Класс B24OAuth

Серверная точка входа для работы с REST API Bitrix24 по access token OAuth 2.0 (с автоматическим обновлением).
Объект B24OAuth предназначен исключительно для использования на сервере.
  • clientSecret, access token и refresh token никогда не должны попадать в код браузера.
  • Предупреждение о клиентской стороне по умолчанию включено на обоих HTTP-клиентах; см. offClientSideWarning.
  • Для клиентских сценариев используйте B24Frame.

Обзор

B24OAuth — это точка входа SDK для локальных приложений OAuth 2.0. Он принимает существующую пару токенов (выданную Bitrix24 при установке), использует access token для REST-вызовов и обновляет пару через oauth.bitrix.info, когда access token истекает.

Класс наследуется от AbstractB24 и реализует TypeB24, поэтому полный набор REST-методов (actions.v2.*, actions.v3.*, tools.*) доступен сразу после создания экземпляра — шаг await b24.init() не требуется.

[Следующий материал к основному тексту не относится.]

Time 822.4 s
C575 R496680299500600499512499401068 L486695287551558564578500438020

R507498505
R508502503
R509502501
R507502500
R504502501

Создание экземпляра B24OAuth

import { B24OAuth, EnumAppStatus } from '@bitrix24/b24jssdk'

const $b24 = new B24OAuth(
  // 1) Данные токена, полученные от Bitrix24 (payload события, OAuth-рукопожатие и т.д.)
  {
    applicationToken: '<your_application_token>',
    userId: 1,
    memberId: '<your_member_id>',
    accessToken: '<your_access_token>',
    refreshToken: '<your_refresh_token>',
    expires: 1745997853,        // unix-таймстамп, секунды
    expiresIn: 3600,            // секунды
    scope: 'crm,catalog,user_brief',
    domain: 'your_domain.bitrix24.com',
    clientEndpoint: 'https://your_domain.bitrix24.com/rest/',
    serverEndpoint: 'https://oauth.bitrix.info/rest/',
    status: EnumAppStatus.Free
  },
  // 2) Учётные данные приложения, выданные в Bitrix24 → Разработчикам → Приложения
  {
    clientId: 'local.xxxxxx.xxxxxx',
    clientSecret: '<your_client_secret>'
  }
)

const response = await $b24.actions.v2.call.make({
  method: 'tasks.task.list',
  params: { select: ['ID', 'TITLE', 'STATUS'] },
  requestId: 'tasks-list'
})

Сигнатура конструктора

constructor(
  authOptions: B24OAuthParams,
  oAuthSecret: B24OAuthSecret,
  options?: { restrictionParams?: Partial<RestrictionParams> }
)

Поля B24OAuthParams

ПолеТипОписание
applicationTokenstringApplication token, выданный при установке.
userIdnumberИдентификатор пользователя, которому принадлежит токен.
memberIdstringmember id портала.
accessTokenstringТекущий access token.
refreshTokenstringRefresh token, используемый refreshAuth.
expiresnumberСрок действия access token (unix-таймстамп, секунды).
expiresInnumberВремя жизни токена, секунды.
scopestringСписок scope через запятую (например, crm,catalog,user_brief).
domainstringДомен портала (xxx.bitrix24.com).
clientEndpointstringКорень REST портала, например https://xxx.bitrix24.com/rest/.
serverEndpointstringOAuth-сервер, обычно https://oauth.bitrix.info/rest/.
statusTypeEnumAppStatusОдно из EnumAppStatus.Free / Demo / Trial / Paid / Local / Subscription.

Поля B24OAuthSecret

ПолеТипОписание
clientIdstringOAuth client_id вашего приложения.
clientSecretstringOAuth client_secret вашего приложения.

Процесс обновления токена

B24OAuth обновляет access token автоматически, когда:

  • REST-вызов возвращает expired_token, или
  • вызывается getAuthData() и expires <= Date.now().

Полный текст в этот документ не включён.